You are viewing a read-only archive of the Blogs.Harvard network. Learn more.

Troubleshooting myself in the foot.

Category: ubuntu

anything to do with ubuntu

Java update causing ubuntu installer to fail

On trying to install the Oracle JDK on ubuntu 16.04 I kept getting ERROR 404: Not Found. After some searching I found out that the problem is that there is a new version of java and the installer (which is essentially a wrapper around the Oracle installer) wasn’t updated to reference it.

Since I needed this not as an update, but an install (and I just wanted to know why it was broken), I ended up updating some configs (with the help of pointers from a SO article).

To fix it on ubuntu x64 you need to sub out the file name, URL and checksum for the old version (191) with the new version (201).

cd /var/lib/dpkg/info
sed -i 's|JAVA_VERSION=8u191|JAVA_VERSION=8u201|' oracle-java8-installer.*
sed -i 's|PARTNER_URL=http://download.oracle.com/otn-pub/java/jdk/8u191-b12/2787e4a523244c269598db4e85c51e0c/|PARTNER_URL=https://download.oracle.com/otn-pub/java/jdk/8u201-b09/42970487e3af4f5aa5bca3f542482c60/|' oracle-java8-installer.*
sed -i 's|SHA256SUM_TGZ="53c29507e2405a7ffdbba627e6d64856089b094867479edc5ede4105c1da0d65"|SHA256SUM_TGZ="cb700cc0ac3ddc728a567c350881ce7e25118eaf7ca97ca9705d4580c506e370"|' oracle-java8-installer.*
sed -i 's|J_DIR=jdk1.8.0_191|J_DIR=jdk1.8.0_201|' oracle-java8-installer.*

After that, rerun apt-get update, apt-get install oracle-java8-installer and you are set to go.

all temps are not the same

I had an interesting problem – we try to build our VMs as lean as possible so occasionally we will have machines that dont have that much disk or RAM. When RAM is minimal, our /tmp partition, which is a RAMFS device, gets small.

Why does this matter, well lots of the processes that run like to use tmp space for, well, tmp space. If this tmp space fills, then the processes that was running, usually fails.

Have you ever seen an error like this? This was after doing an apt-get dist-upgrade on one of smaller VMs.

tar: ./lib/foo/bar/file.bin: Cannot write: No space left on device
tar: Skipping to next header
tar: Error exit delayed from previous errors
dpkg-deb: subprocess tar returned error exit status 2
debsums: can't unpack /var/cache/apt/archives/foo_i386.deb
E: Problem executing scripts DPkg::Post-Invoke 'if [ -x /usr/bin/debsums ]; then /usr/bin/debsums --generate=nocheck -sp /var/cache/apt/archives; fi'
E: Sub-process returned an error code

apt-get does not like to run out of space, and the /tmp partition is pretty small on this machine. Smaller than the amount of space this package was taking to compile. This is an easy fix however. First you have to completely remove this package. More than likely its got something missing or corrupted. You can do this easily by entering in the following on a console (substituting “foo” for whatever package gave you the error):

# dpkg --purge foo

Once you have the package removed, just run apt-get with “env TMPDIR=/var/tmp” prepended to it. The tmp dir does not have to be /var/tmp, it can be any directory that the user you are running as has write access to.

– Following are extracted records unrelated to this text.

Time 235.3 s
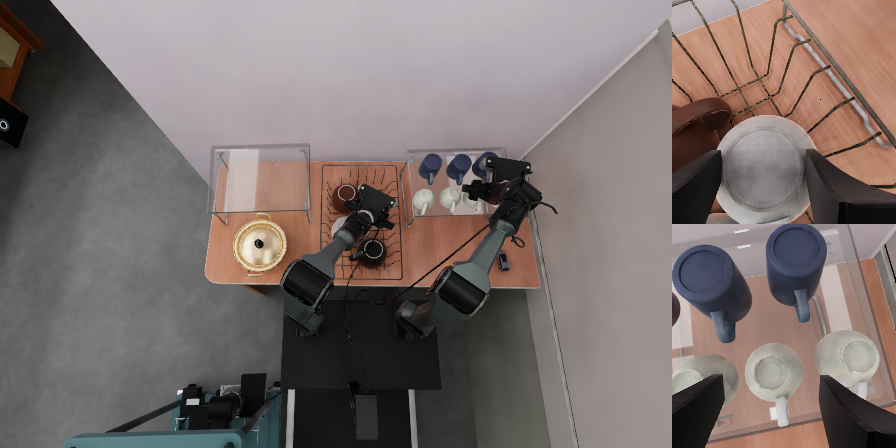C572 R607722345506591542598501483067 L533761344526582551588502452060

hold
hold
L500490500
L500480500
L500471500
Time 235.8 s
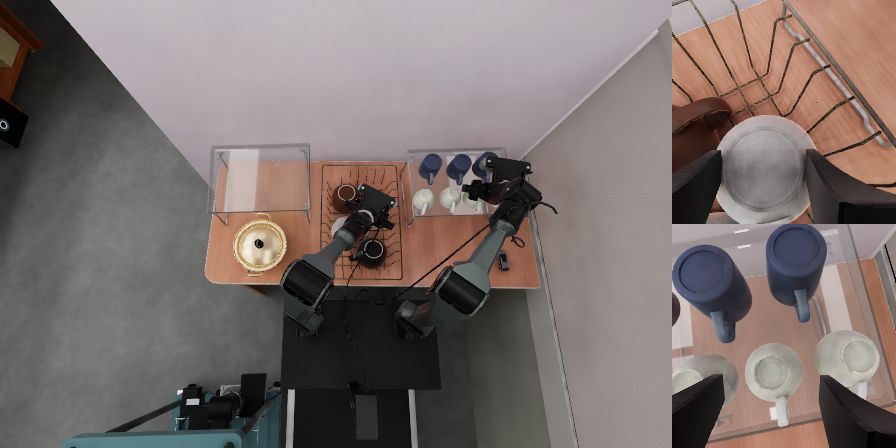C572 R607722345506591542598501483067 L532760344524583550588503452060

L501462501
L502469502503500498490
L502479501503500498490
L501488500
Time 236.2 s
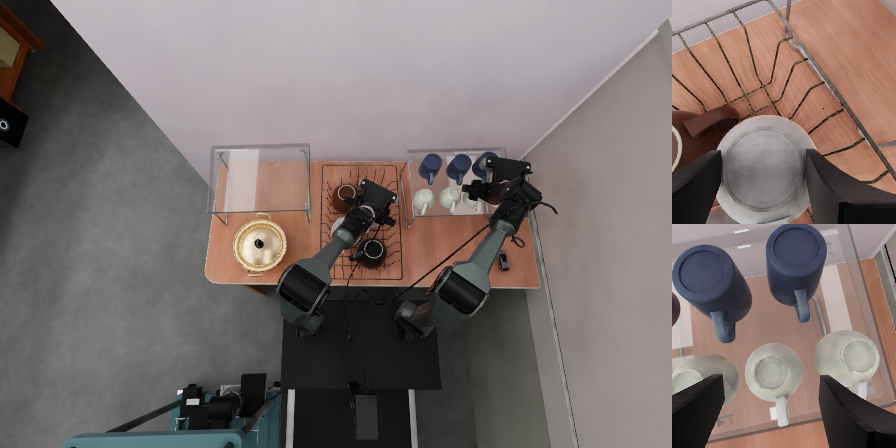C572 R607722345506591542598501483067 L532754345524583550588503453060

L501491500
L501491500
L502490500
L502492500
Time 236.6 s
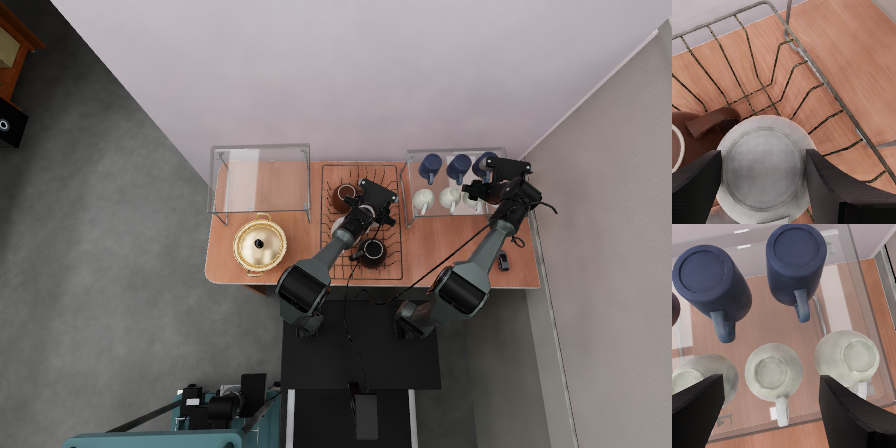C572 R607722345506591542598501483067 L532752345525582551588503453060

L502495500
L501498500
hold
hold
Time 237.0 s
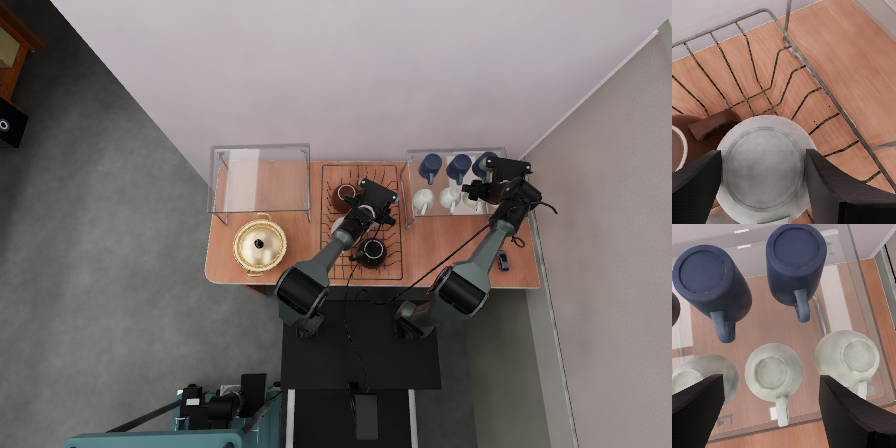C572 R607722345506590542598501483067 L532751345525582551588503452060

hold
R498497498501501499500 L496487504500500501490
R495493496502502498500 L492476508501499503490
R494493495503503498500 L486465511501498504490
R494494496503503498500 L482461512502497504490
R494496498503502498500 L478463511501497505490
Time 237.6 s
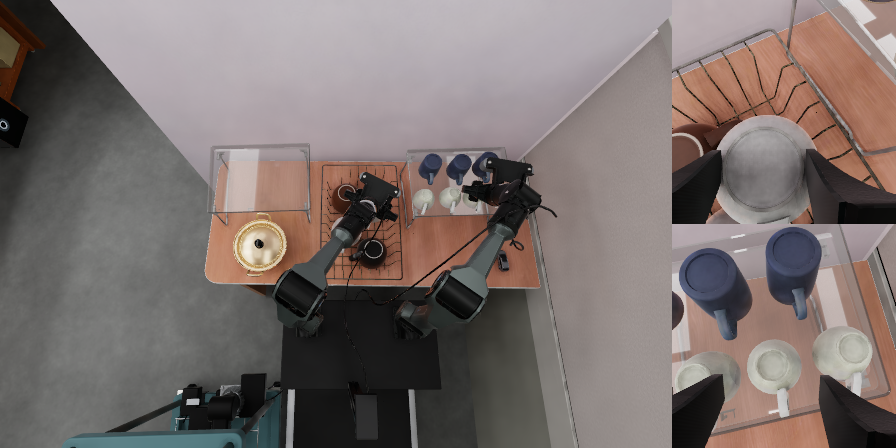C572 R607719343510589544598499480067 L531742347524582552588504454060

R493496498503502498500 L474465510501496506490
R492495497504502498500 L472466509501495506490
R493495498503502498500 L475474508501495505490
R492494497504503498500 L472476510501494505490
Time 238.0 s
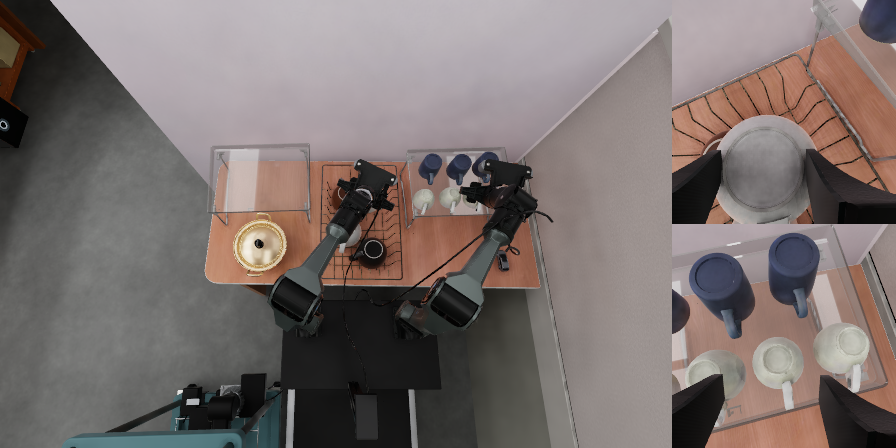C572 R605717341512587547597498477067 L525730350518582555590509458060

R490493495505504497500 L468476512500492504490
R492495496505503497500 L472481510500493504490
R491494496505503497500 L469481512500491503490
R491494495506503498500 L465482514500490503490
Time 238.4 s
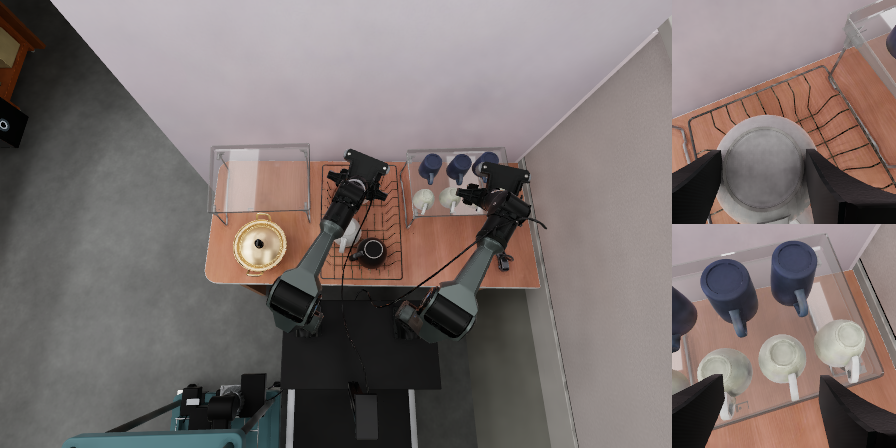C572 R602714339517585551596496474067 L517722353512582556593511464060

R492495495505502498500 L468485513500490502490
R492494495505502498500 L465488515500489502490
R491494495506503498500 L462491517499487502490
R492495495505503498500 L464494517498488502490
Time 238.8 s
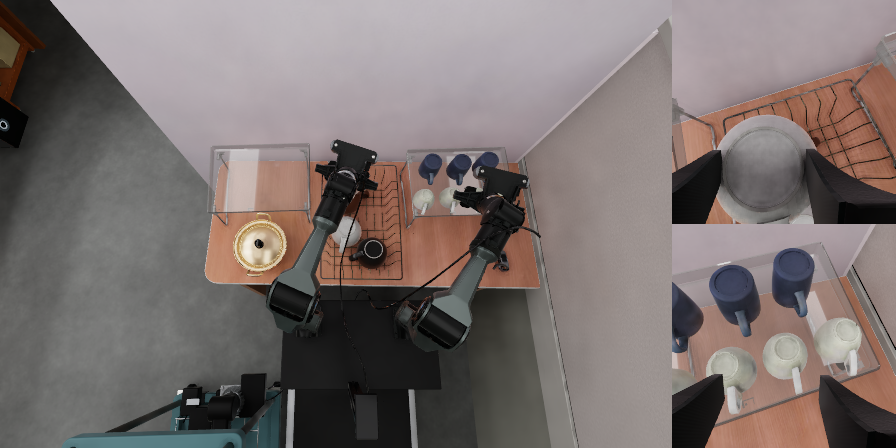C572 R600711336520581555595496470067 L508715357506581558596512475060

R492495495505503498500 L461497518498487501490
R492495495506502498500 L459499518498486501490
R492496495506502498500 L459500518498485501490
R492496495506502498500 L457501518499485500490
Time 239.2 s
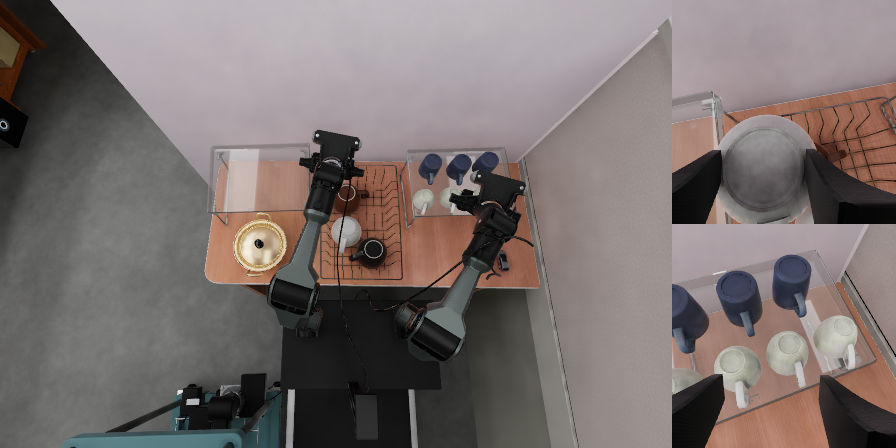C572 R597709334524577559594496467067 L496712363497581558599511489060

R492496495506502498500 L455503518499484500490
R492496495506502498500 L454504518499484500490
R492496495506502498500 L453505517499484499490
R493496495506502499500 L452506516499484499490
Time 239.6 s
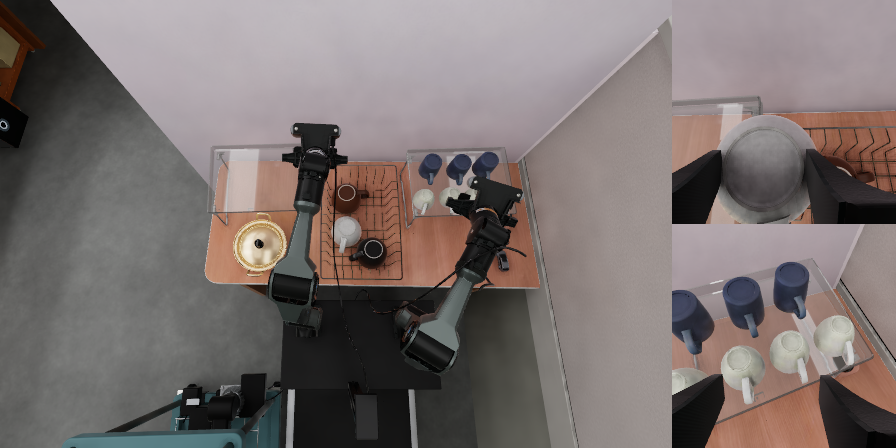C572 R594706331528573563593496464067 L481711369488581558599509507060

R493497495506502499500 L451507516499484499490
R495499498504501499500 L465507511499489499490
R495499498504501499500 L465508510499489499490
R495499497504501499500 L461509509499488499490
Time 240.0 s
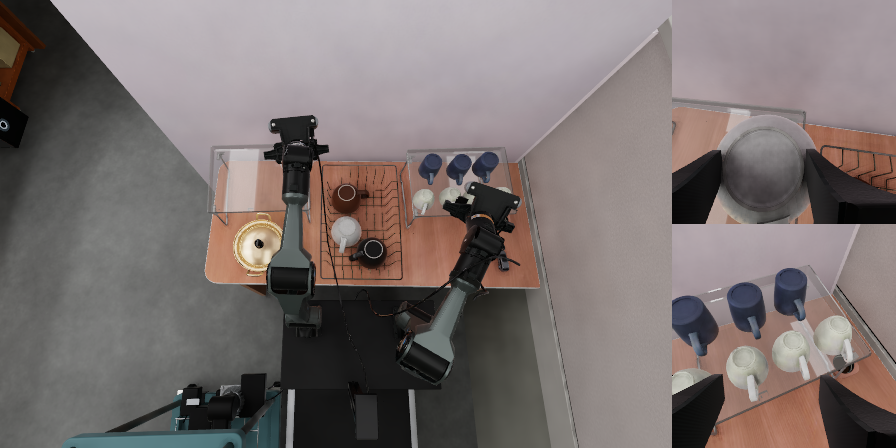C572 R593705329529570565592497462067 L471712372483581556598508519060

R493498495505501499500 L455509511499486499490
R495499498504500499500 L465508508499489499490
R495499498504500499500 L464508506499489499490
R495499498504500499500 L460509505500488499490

# env TMPDIR=/var/tmp apt-get install foo

On a slight aside, we sometimes also get stuck with these errors.

dpkg: error processing linux-image-1.2.3-4-server (--purge):
cannot remove `/boot/System.map-1.2.3-4-server': Read-only file system

This one is easy to fix and we've been doing this one for a while. On a console, before you run the command that gave you this error, you need to remount the partition (in this case /boot) in RW.

# mount -oremount,rw /boot

autofs annoyances with ubuntu lucid (10.04)

Like a lot of admins that run ubuntu, we decided to update many of our machines to ubuntu’s next LTS release, lucid lynx, aka ubuntu 10.04.  We dont run a huge shop here, we have under 100 machines, a significant percentage of which are VMs, but repeatedly fixing bugs does still annoy me.  One of the bugs present in lucid is particularly annoying because it affects how autofs starts at boot.  Services have dependencies, and its complicated to sort them out – I get that – but come on ubuntu, dependencies are not a new development and sorting them out should be easy enough for a bunch of smart developers.

The specifics are this:

1. Lucid switched to upstart.  To put it succinctly: “upstart is a replacement for the /sbin/init daemon which handles starting of tasks and services during boot, stopping them during shutdown and supervising them while the system is running.”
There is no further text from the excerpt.